Vatandaşlar, dünyaya örnek olacak şekilde uzun yıllardır kendileri üzerinde oynanmak istenen oyuna düşmemişler ve dünyada az bulunur sabır göstererek yıllardır bir arada yaşadığı, ortak yaşam biçimlerini paylaştığı insanlarla karşı karşıya gelmemiştir.Aslında tüm çabalar bu yönde olmasına rağmen dikkatli favranılmış oyuna gelinmemiştir.
Her iç ve dış gelişmeye karşı ne yapacağını bilen ve komuta kademesinde o durumdaki yerini bilen komutanlarımız ve iyi eğitilmiş askerlerimiz vardır. Bu büyük güç şimdi beklemektedir. Çünkü Türkiye’nin çıkarları bunu gerektiriyor. Bir de bu güç harekete geçerse neler olabileceğini merak edenler görecektir.
Türkiye’nin uluslar arası ezeli dış düşmanları ile içteki hainleri oyunlarına devam edecektir.TSK’nın dik duruşunun tüm oyunları bozacağına inancımız tamdır.Çünkü Ordumuz bizim göz bebeğimizdir.
Bize vatandaşlar olarak düşen arkamızda ordumuzun olduğunu bilip güvenli bir şekilde gündelik yaşamımızı düşmanlarımızın arzu ettiği şekilde bozmadan yaşamaya çalışmaktır.
Türkiye büyük bir sınavdan geçiyor. Geçmişi, gelenekleri ve bu halkı sayesinde bu sınavdan da alnının akıyla çıkacak. Üzerimizde oyun oynamaya çalışanlar bile sonunda Türkiye’nin asil tavrının dünya için ne kadar önemli olduğunu ve dünya düzeninin korunmasında Türkiye’nin yerinin ne kadar da önemli olduğu görülecektir.
Evet kişisel görüşüm TSK’nın olayların biraz daha dışında tutulması hele hele siyasi iç meselelere çekilmesi son derece yanlış bir durum.dış güçlerin emellerine fırsat verilmemesi en samimi dileğimdir.

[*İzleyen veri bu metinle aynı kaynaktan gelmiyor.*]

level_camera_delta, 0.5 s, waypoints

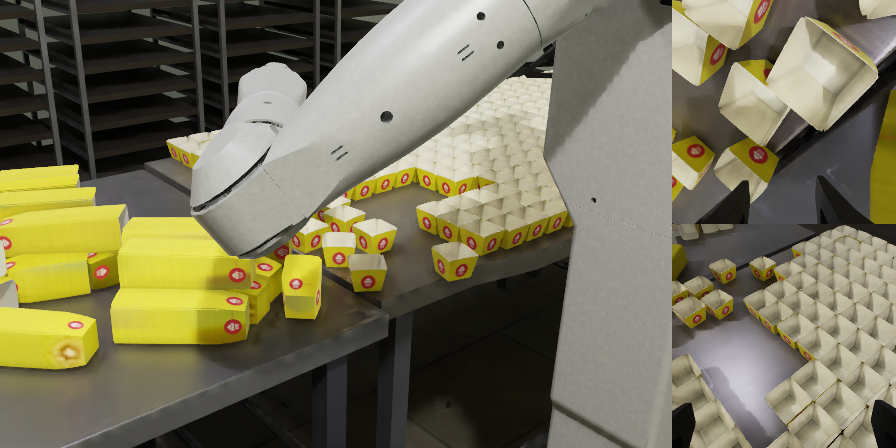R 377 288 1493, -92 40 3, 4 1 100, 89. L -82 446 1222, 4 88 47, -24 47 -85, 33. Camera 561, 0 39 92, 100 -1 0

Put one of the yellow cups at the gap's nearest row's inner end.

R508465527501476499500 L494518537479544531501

Türkiye bir sınavdan geçiyor,çok dikkatli olmak zorundayız.Başta Ordumuz olmak üzere Yargımız da bu yıpratmalara maruz kalmaktadır.bu konuya neden girdim güncel anlamlı bir bayramı kutluyoruz.19 Mayıs ATATÜRK’ü Anma Gençlik ve Spor bayramını hep beraber millet olarak kutluyoruz.Bu Bayram büyük Devlet Adamı sayın Mustafa Kemal ATATÜRK’ün Gençliğe armağıdır.ORDUMUZ her türlü polemiklerin dışında tutulmalıdır diye düşünüyorum.Bu vesile ile tüm milletimizin hemşerilerimin bu anlamlı bayramlarını kutluyorum…Sağduyu ve Sabır Temennisiyle….saygılarımla…
teşekkür değerli hocam teşekkür mütavazi sevecen merhametli yüreği güzel yazar değerli ordumuzla ilgili kıymetli makaleni zefkle okudum.çok süper.duyarlı yüreğinizi kutluyor saygılarımı sunuyorum.